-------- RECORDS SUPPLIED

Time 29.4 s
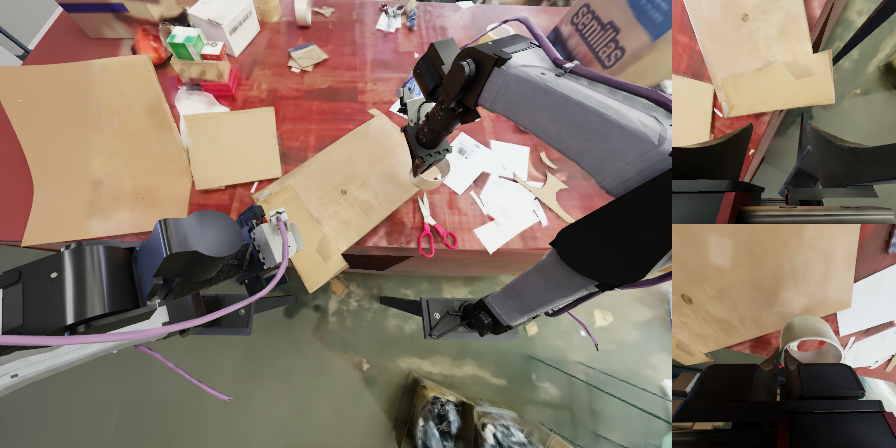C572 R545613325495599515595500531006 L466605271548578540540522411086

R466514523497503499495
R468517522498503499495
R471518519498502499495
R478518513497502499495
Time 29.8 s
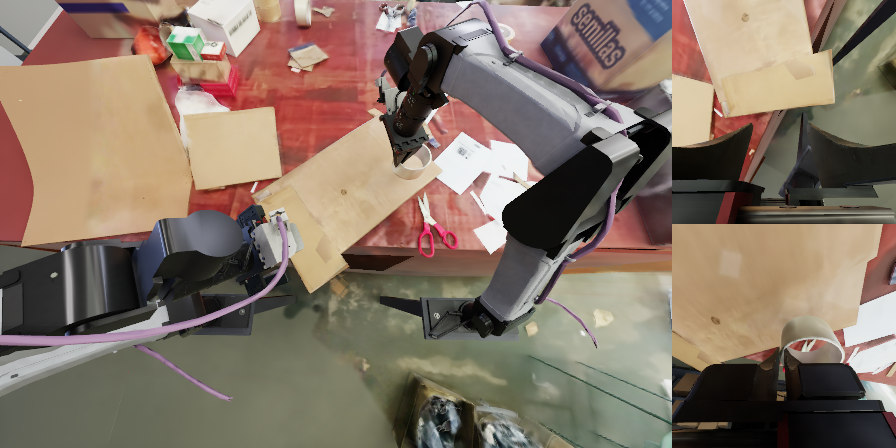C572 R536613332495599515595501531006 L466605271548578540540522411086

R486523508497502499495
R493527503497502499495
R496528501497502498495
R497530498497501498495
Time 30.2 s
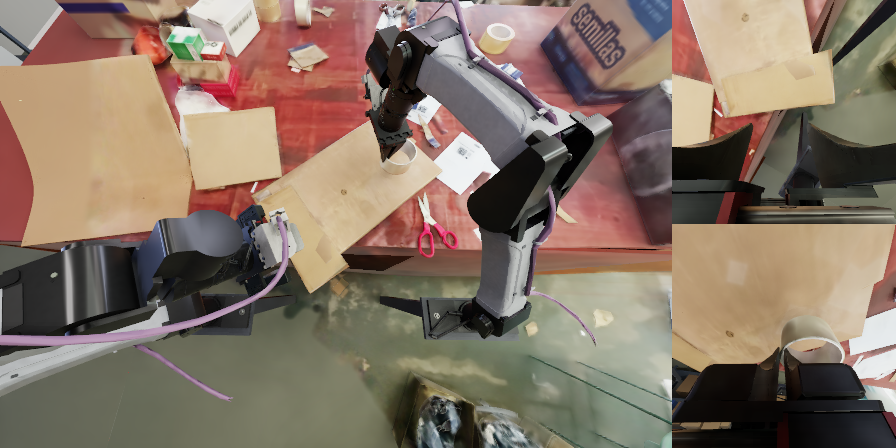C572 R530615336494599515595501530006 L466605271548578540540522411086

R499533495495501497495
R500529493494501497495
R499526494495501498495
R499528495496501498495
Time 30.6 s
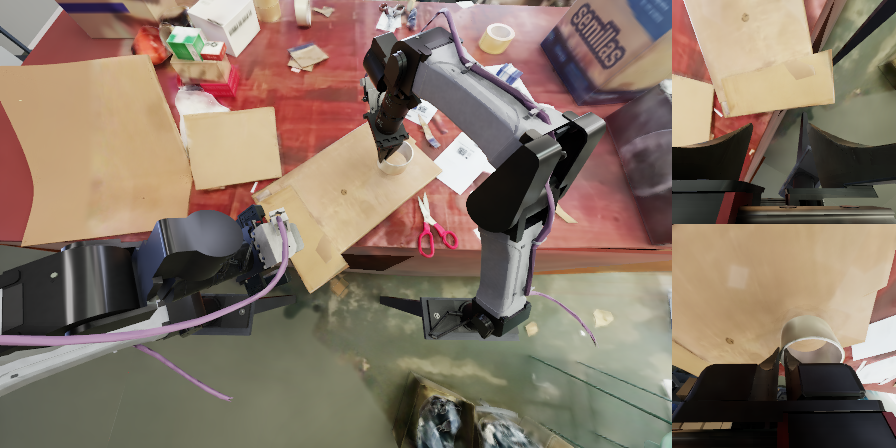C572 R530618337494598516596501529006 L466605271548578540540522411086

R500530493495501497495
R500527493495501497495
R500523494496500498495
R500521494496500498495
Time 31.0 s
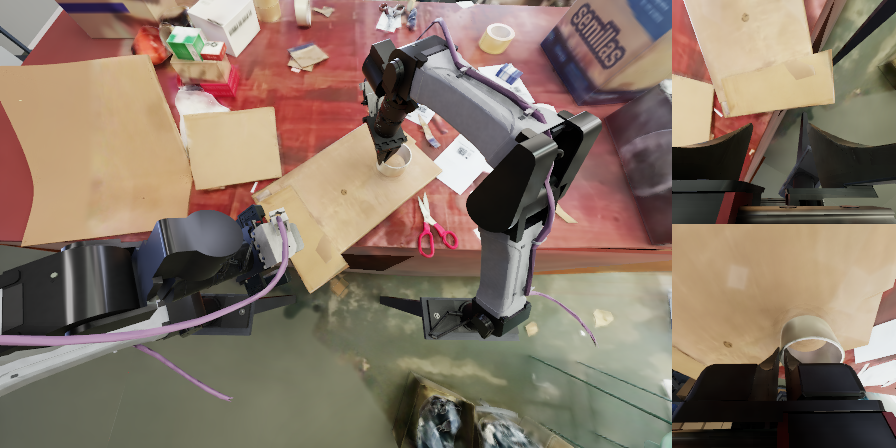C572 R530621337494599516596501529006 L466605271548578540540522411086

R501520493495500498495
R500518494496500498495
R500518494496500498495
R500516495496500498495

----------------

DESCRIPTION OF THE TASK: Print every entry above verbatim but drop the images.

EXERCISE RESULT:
Time 29.4 s
C572 R545613325495599515595500531006 L466605271548578540540522411086

R466514523497503499495
R468517522498503499495
R471518519498502499495
R478518513497502499495
Time 29.8 s
C572 R536613332495599515595501531006 L466605271548578540540522411086

R486523508497502499495
R493527503497502499495
R496528501497502498495
R497530498497501498495
Time 30.2 s
C572 R530615336494599515595501530006 L466605271548578540540522411086

R499533495495501497495
R500529493494501497495
R499526494495501498495
R499528495496501498495
Time 30.6 s
C572 R530618337494598516596501529006 L466605271548578540540522411086

R500530493495501497495
R500527493495501497495
R500523494496500498495
R500521494496500498495
Time 31.0 s
C572 R530621337494599516596501529006 L466605271548578540540522411086

R501520493495500498495
R500518494496500498495
R500518494496500498495
R500516495496500498495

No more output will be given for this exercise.